In recent years, easy access to massive sets of labelled data, increased computing power provided from GPUs and pretrained models built by experts made Deep Learning dominate in many computer vision and pattern recognition tasks. Before the breakthrough of AlexNet, computers were trained using example data extracted by human researchers, handcrafted features. Deep learning allowed machines to learn the features that optimally represent the data for the specific problem. In medical applications, the transition from systems that use handcrafted features to systems that learn features from the data has been gradual. The number deep learning applications to medical image analysis grew rapidly in 2015 and 2016 and now deep learning is dominant at major conferences and competitions.
Deep learning methods are highly effective when the number of available samples are large during training.
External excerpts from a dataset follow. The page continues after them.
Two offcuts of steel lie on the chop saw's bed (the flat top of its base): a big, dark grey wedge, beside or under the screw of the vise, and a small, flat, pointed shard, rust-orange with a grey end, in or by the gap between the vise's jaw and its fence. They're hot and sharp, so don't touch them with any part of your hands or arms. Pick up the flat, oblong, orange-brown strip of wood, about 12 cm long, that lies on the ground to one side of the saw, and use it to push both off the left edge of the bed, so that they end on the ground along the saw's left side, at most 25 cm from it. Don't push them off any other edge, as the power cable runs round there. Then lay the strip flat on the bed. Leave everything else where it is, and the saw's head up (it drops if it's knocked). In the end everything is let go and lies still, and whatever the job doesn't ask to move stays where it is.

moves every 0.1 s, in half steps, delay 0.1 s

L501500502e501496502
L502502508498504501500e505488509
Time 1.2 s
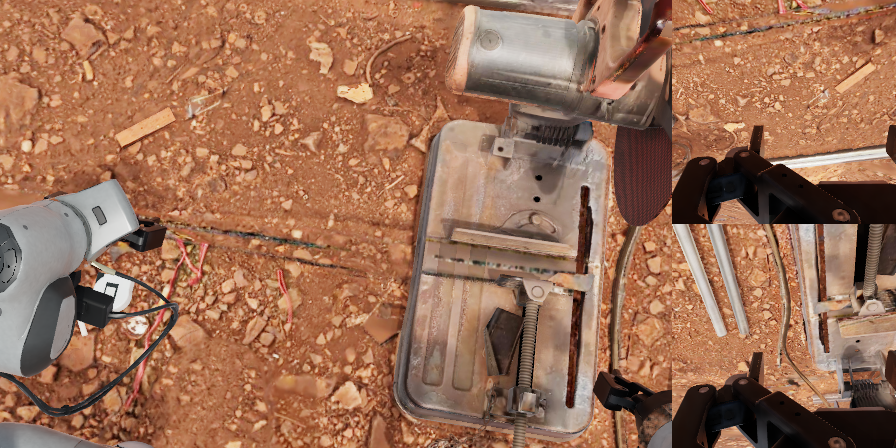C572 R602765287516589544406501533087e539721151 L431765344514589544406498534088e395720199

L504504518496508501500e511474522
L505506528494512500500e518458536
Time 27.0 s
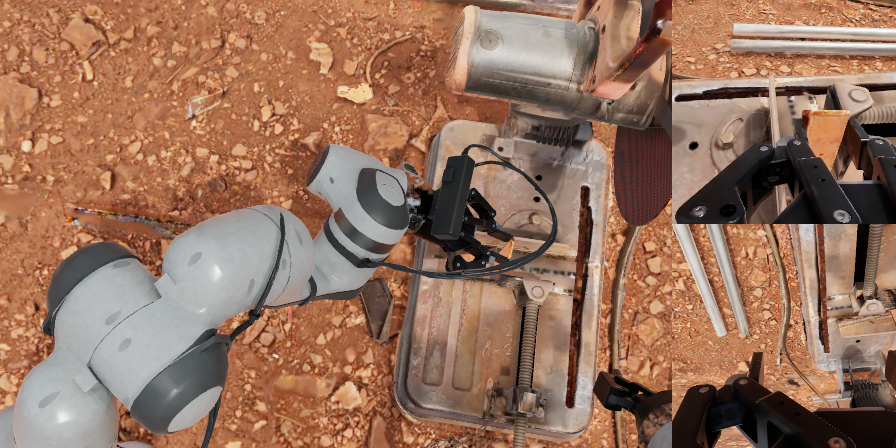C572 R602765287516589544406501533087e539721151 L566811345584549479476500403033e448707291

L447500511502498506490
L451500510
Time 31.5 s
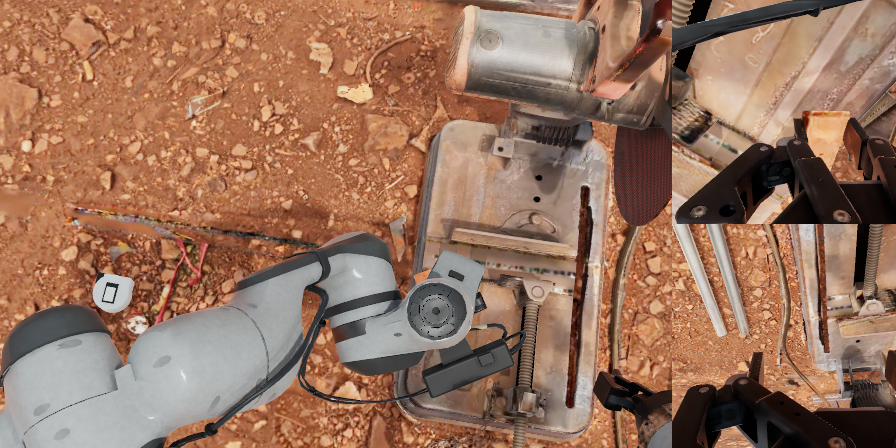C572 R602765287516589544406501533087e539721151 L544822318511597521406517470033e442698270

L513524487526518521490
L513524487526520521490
Thus, in applications for natural images very few people train an entire Convolutional Network from scratch, by random weight initialization, but instead it is common to pre-train a ConvNet on a very large dataset, like ImageNet which contains 1.2 million images with 1000 categories and then use it as an initialization or a fixed feature extractor. Then, this ConvNet is used as fixed feature extractor. It is also possible to fine-tune one or more of its layers on the new dataset.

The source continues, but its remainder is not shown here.